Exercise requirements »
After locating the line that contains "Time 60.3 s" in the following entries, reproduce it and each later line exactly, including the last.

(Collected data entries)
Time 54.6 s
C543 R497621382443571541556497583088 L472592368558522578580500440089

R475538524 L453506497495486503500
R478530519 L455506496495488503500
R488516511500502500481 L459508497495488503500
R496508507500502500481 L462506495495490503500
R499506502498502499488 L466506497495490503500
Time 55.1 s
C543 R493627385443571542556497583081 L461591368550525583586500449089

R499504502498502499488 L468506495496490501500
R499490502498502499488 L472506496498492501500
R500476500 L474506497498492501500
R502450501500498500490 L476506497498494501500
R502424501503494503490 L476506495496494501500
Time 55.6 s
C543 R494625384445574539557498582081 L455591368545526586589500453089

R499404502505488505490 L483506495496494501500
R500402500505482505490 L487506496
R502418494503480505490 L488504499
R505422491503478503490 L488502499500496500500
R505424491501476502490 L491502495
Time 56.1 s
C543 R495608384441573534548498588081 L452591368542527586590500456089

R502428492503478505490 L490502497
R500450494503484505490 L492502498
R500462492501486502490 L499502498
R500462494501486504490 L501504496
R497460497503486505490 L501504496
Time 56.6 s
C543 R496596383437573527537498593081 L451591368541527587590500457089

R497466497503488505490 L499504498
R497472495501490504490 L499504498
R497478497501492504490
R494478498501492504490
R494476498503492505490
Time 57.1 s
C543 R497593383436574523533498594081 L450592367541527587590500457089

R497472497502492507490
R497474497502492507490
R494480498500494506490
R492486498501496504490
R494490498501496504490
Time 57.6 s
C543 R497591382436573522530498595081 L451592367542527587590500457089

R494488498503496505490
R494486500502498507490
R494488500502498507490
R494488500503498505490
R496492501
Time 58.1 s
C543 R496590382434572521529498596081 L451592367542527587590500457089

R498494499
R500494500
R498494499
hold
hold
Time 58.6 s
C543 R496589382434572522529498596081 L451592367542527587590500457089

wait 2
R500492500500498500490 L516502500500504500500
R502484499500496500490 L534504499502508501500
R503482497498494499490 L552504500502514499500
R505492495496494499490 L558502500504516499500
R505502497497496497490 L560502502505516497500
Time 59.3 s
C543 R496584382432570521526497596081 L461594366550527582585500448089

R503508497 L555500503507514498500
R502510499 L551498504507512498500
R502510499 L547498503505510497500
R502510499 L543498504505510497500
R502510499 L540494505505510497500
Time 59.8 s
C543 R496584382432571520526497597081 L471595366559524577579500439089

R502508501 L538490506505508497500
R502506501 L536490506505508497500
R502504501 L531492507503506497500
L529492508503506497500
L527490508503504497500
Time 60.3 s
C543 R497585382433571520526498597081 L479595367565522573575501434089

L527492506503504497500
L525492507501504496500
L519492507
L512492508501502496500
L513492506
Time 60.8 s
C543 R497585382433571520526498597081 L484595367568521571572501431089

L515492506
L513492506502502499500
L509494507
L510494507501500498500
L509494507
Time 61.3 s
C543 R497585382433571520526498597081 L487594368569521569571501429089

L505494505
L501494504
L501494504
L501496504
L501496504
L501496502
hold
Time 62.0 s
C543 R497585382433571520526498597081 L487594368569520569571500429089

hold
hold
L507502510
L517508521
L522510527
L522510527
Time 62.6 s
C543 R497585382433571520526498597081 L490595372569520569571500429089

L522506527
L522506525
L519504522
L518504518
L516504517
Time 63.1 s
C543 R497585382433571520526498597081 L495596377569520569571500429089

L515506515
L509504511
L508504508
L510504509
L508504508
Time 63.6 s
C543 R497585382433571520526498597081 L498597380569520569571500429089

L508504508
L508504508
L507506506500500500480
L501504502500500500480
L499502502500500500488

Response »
Time 60.3 s
C543 R497585382433571520526498597081 L479595367565522573575501434089

L527492506503504497500
L525492507501504496500
L519492507
L512492508501502496500
L513492506
Time 60.8 s
C543 R497585382433571520526498597081 L484595367568521571572501431089

L515492506
L513492506502502499500
L509494507
L510494507501500498500
L509494507
Time 61.3 s
C543 R497585382433571520526498597081 L487594368569521569571501429089

L505494505
L501494504
L501494504
L501496504
L501496504
L501496502
hold
Time 62.0 s
C543 R497585382433571520526498597081 L487594368569520569571500429089

hold
hold
L507502510
L517508521
L522510527
L522510527
Time 62.6 s
C543 R497585382433571520526498597081 L490595372569520569571500429089

L522506527
L522506525
L519504522
L518504518
L516504517
Time 63.1 s
C543 R497585382433571520526498597081 L495596377569520569571500429089

L515506515
L509504511
L508504508
L510504509
L508504508
Time 63.6 s
C543 R497585382433571520526498597081 L498597380569520569571500429089

L508504508
L508504508
L507506506500500500480
L501504502500500500480
L499502502500500500488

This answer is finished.